Em 2006 ou 2007, cansado das minhas cabeçadas musicais - e muito mal de grana -, vendi guitarra, violão, pedais e acessórios e pus um ponto final no sonho infantil de viver de música. Até ontem, quando fui assistir a Rock Brasília - era de ouro, documentário de Vladimir Carvalho. O filme é muito bom e reacendeu minha veia musical. O desejo de voltar a tocar violão ressurgiu, agora apenas como entretenimento, lazer, não mais tenho ilusões sobre ser o maior guitarrista do mundo. O filme, restrito às bandas Capital Inicial, Plebe Rude, Legião Urbana e Os Paralamas do Sucesso, todas de Brasília, fornece um histórico muito bom do surgimento dessas bandas e de seu percurso até atingirem, com sucesso, todo o cenário nacional. Depoimentos de familiares dos músicos, além dos dos próprios integrantes das bandas, testemunham as dificuldades vencidas até atingirem o estrelato. Vale muito a pena assistir ao filme, mesmo quem não gosta de rock, pois o filme é um documento muito fiel aos anos de ouro do Rock Brasília, nascendo em um ambiente de ditadura militar e tendo muito o que dizer. O único senão que faço ao documentário é a ausência quase completa de depoimentos de Herbert Viana, Bi Ribeiro e João Barone, integrantes dos Paralamas. Suas únicas participações são com uma entrevista resgatada da época de garotos ainda. Desconheço a razão de sua ausência, mas ela não desmerece o filme, excelente registro da efervescência roqueira no início dos anos 80.

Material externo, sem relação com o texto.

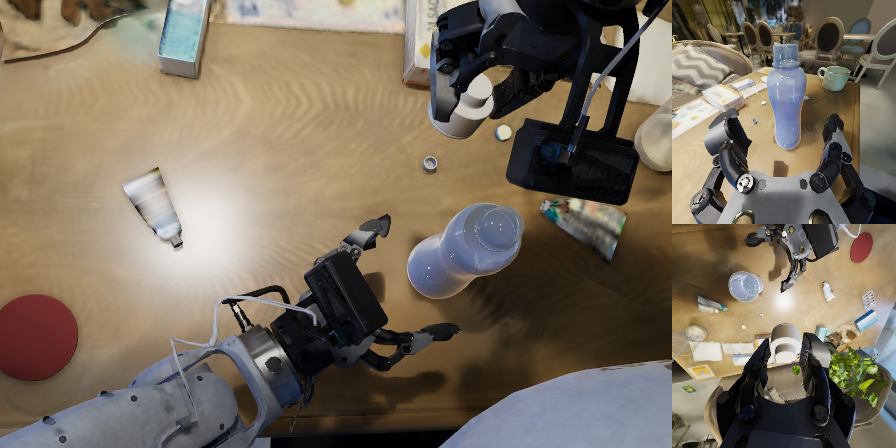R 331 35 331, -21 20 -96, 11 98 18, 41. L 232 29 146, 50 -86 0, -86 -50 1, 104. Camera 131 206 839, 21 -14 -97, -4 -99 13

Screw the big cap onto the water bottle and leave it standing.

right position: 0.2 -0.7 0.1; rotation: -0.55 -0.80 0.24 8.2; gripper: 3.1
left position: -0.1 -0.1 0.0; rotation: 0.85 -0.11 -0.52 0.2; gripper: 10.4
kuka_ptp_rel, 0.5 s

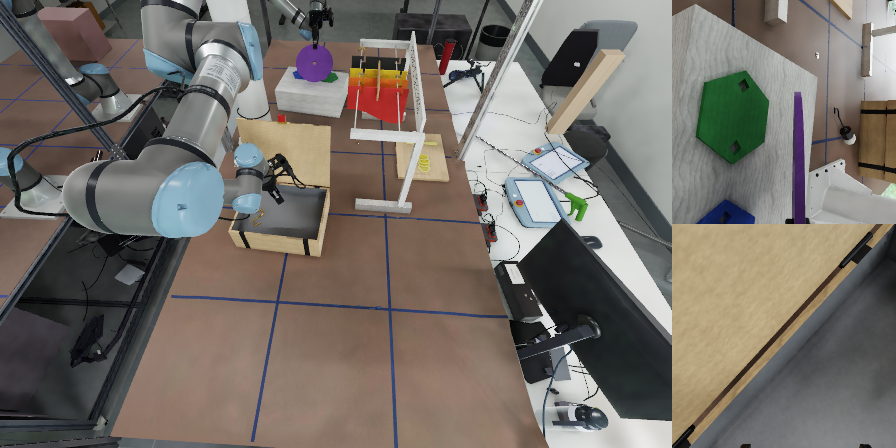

O filme é, de fato, um ótimo registro de um espírito de época. Pinça o espectador pela nostalgia que provoca.
ResponderExcluirAgora, quanto ao seu primeiro rock in rio, eu não mudaria nada: Erasmo Carlos, Ney Matogrosso, Pepeu e Baby e Queen eram (e alguns ainda são) puro extase. Anoto aqui minha inveja de você.
Quanto ao seu retorno à música, faço força para que aconteça!
Gente! Nunca soube que cê tinha ido ao Rock in Rio!
ResponderExcluirExcelente texto, Bruno. Curioso que sua trajetória, no que toca à música, não é muito diferente da minha. A certa altura, larguei os instrumentos e a, digamos, vocação primeira de lado para seguir outros caminhos, mas o fato é que, como dizem, não é possível abdicar de certas coisas. Tenho me visto nos últimos tempos investindo cada vez mais tempo (e algum dinheiro também) para retomar o que deixei largado lá trás. E, posso dizer, vale muito a pena. Grande abraço.